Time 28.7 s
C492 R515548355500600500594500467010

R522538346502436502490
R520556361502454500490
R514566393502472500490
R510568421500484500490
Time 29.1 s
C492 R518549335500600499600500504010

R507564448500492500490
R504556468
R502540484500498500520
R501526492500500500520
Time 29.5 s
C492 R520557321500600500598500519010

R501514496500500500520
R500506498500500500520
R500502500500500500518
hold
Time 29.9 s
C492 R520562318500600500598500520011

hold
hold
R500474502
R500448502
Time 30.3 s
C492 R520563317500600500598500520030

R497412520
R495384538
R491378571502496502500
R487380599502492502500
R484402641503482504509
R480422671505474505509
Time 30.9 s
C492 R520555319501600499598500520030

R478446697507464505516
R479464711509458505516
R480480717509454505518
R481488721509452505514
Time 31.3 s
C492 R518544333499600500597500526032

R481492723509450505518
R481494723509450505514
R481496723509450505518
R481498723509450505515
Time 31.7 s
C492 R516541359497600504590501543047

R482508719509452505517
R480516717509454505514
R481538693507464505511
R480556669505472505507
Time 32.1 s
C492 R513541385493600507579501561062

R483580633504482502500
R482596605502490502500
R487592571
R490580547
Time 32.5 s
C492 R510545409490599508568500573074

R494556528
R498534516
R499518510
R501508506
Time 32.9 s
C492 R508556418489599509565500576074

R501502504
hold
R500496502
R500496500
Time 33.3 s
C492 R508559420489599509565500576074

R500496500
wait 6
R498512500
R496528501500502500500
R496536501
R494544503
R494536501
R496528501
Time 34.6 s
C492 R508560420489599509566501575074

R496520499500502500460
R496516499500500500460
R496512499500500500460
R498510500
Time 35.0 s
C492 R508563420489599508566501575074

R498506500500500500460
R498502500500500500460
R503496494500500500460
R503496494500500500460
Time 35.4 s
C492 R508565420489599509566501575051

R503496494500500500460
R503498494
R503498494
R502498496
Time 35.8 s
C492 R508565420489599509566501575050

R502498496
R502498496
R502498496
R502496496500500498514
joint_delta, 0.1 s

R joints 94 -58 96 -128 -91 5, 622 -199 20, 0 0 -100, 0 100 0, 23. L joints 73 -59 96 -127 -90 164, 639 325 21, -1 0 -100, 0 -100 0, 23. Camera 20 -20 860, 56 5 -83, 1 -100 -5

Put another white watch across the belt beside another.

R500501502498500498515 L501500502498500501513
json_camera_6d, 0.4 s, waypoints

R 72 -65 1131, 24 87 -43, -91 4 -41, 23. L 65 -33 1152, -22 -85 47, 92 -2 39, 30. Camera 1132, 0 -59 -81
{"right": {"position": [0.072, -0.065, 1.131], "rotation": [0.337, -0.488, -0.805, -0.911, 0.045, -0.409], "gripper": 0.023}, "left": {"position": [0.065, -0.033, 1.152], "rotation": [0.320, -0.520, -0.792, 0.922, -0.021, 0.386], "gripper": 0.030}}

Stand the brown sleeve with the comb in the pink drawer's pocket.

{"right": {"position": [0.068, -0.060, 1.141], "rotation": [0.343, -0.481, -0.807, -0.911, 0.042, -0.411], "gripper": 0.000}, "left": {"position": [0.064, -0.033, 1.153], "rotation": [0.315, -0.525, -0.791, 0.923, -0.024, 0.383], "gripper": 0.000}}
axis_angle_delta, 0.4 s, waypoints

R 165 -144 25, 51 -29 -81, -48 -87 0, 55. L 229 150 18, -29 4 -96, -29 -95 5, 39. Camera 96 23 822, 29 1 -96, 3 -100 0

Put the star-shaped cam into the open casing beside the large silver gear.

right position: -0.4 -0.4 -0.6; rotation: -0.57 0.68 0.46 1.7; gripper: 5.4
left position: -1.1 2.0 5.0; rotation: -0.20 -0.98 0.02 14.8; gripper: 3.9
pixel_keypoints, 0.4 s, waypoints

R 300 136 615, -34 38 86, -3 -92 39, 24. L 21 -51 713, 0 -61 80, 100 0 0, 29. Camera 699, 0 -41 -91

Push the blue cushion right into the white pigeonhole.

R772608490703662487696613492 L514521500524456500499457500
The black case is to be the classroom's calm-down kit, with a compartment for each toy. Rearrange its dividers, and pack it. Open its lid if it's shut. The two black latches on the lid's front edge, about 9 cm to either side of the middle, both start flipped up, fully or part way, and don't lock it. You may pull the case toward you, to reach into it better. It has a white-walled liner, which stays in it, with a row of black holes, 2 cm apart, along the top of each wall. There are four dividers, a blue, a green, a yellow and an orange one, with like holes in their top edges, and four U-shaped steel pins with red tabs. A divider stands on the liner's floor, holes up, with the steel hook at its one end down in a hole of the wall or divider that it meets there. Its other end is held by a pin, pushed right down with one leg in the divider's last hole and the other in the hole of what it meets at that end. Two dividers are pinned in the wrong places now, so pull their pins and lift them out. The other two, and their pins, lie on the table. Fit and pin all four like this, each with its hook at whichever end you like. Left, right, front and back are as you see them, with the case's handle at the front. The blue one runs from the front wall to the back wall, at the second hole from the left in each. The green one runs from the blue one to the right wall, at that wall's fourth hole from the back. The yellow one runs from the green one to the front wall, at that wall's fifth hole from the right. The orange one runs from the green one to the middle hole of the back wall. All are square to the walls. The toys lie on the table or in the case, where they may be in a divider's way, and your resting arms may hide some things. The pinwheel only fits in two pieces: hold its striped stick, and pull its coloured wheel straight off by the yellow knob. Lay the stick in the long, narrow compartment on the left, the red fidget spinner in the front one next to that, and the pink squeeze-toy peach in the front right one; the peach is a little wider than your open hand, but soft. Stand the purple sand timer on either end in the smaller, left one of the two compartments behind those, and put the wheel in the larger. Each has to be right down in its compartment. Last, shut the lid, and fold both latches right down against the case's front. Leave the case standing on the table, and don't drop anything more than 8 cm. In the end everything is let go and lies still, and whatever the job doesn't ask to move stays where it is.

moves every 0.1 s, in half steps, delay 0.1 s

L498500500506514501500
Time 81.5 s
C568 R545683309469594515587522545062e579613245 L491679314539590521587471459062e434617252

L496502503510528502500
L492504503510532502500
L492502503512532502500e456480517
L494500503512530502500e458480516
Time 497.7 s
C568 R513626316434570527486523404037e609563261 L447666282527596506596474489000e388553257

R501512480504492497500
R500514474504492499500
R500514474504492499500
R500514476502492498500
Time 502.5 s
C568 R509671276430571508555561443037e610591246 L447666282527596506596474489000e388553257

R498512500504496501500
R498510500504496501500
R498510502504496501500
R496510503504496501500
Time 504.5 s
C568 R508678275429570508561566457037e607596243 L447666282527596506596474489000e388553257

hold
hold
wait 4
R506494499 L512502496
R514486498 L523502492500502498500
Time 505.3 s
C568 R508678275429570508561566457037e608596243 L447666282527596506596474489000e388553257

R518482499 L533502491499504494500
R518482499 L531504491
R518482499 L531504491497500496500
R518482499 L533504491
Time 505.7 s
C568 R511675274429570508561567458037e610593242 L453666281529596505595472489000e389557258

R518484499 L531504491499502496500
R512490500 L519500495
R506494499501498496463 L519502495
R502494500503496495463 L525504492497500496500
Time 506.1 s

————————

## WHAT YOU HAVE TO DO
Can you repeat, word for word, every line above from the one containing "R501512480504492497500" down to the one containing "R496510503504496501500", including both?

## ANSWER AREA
R501512480504492497500
R500514474504492499500
R500514474504492499500
R500514476502492498500
Time 502.5 s
C568 R509671276430571508555561443037e610591246 L447666282527596506596474489000e388553257

R498512500504496501500
R498510500504496501500
R498510502504496501500
R496510503504496501500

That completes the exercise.